Their graphic and pictorial works featuring dynamic city life reflects the art of the old masters,yet also the principles of Impressionism nd Post-Impressionism. Guest curator Nadezhda Plungian offers a new reading of the works of Vladimir Milashevsky and Daniil Daran, Tatyana Mavrina and Nikolai Kuzmin, Nadezhda Udaltsova and Alexander Drevin. The story of this group will be complemented with works by Edgar Degas, Jean-François Millet and Othon Friesz, with whom the ‘13’ conducted a conceptual dialogue.
Named after the number of participants in their first exhibition, the Group of 13 (1929–1931) officially existed for only a few years, but the artists’ friendship and creative quest continued until the 1970s. This project will increase our knowledge of masters who chose the format of documentary drawing, chamber painting and book illustration for their statements. In contrast to the exemplary subject matter of the socialist realists, the Group of 13’s main theme was the changing everyday life: city streets and intersections with trams and people hurrying about their affairs, parks and racecourses, water stations and beaches.
Rather than reconstructing the group’s exhibitions, the museum will recreate the art laboratory in which the ‘style of the 13’ was formed and developed — a quick sketch from life, consonant with the speed of the modern age, often scribbled with a pen feather or match, without preparation or subsequent refinement. The artists did not continue the experiments of the avant-garde and distanced themselves from the tasks of proletarian art, instead their art reworked the techniques of masters from past eras and early European modernism: from Rembrandt’s intense shadows and Francisco Goya’s expressive strokes to the colour line of Edgar Degas or the instant interpretations of the Impressionists.
The eleven thematic sections of the exhibition will introduce the main representatives of the ‘13’ and outline key factors of the context in which the group worked. Part of the exhibition will be dedicated to the Leningrad circle of the poet Mikhail Kuzmin and self-taught artists Yuri Yurkun and Olga Arbenina-Hildebrandt. A separate topic will be book illustration, to which the Group of 13 brought their ‘fast drawing’ technique. On the third floor the museum will display paintings and graphics from post-war years.
Visitors will be treated to a number of discoveries: rarely exhibited works by Roman Semashkevich and Valentin Yustitsky, complemented by artistic dialogues with Maurice de Vlaminck and Louis Valtat.
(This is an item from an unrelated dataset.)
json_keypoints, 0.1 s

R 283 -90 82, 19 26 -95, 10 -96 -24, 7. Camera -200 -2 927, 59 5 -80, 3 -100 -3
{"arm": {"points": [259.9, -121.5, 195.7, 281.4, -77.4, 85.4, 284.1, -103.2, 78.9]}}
Also for the first time, we present a picturesque portrait of ‘13’ participant Antonina Sofronova by Vladimir Milashevsky, who is known primarily for his graphic works.
This is the first large-scale presentation of art by the Group of 13, with items from museum collections including the State Russian Museum, the State Tretyakov Gallery, the Pushkin State Museum of Fine Arts, and others. More than 300 works of graphics, painting, decorative and applied arts, and books from 17 museums and 13 private collections comprise a multi-layered tale about the fate of independent Soviet artists.
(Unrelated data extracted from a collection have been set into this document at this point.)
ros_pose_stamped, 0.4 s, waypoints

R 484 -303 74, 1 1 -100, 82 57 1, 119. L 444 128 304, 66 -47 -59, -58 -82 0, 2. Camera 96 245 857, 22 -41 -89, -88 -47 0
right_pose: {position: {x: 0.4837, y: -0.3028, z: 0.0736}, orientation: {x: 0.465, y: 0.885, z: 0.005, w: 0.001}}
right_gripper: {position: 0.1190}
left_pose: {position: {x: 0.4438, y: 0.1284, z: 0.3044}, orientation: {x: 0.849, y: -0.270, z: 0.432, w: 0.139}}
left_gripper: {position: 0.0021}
The articles collected in the catalogue by curator Nadezhda Plungian, art historians Marina Borovskaya and Alexey Petukhov, and collector and book culture researcher Mikhail Seslavinsky will complement our understanding of the Group of 13 and its place in the Soviet artistic environment, the connections with the Saratov creative community and the participants’ passion for European masters. This publication will also include archival documents and photographs, some published for the first time.
In 2024 the Art, Science and Sport Charitable Foundation will become a partner of the museum’s inclusive programme as part of ‘Un Certain Regard’, a support programme for the visually impaired. Tactile stations for blind and visually impaired visitors will be set up for a number of works in the exhibition. Upon completion of the project these models will become part of the permanent exhibitions at regional museums. The project will be accompanied by an extensive educational programme with events for adults, children and adolescents, as well as inclusive activities.
Curator: Nadezhda Plungian — PhD in History of Art, curator, teacher at the Higher School of Economics.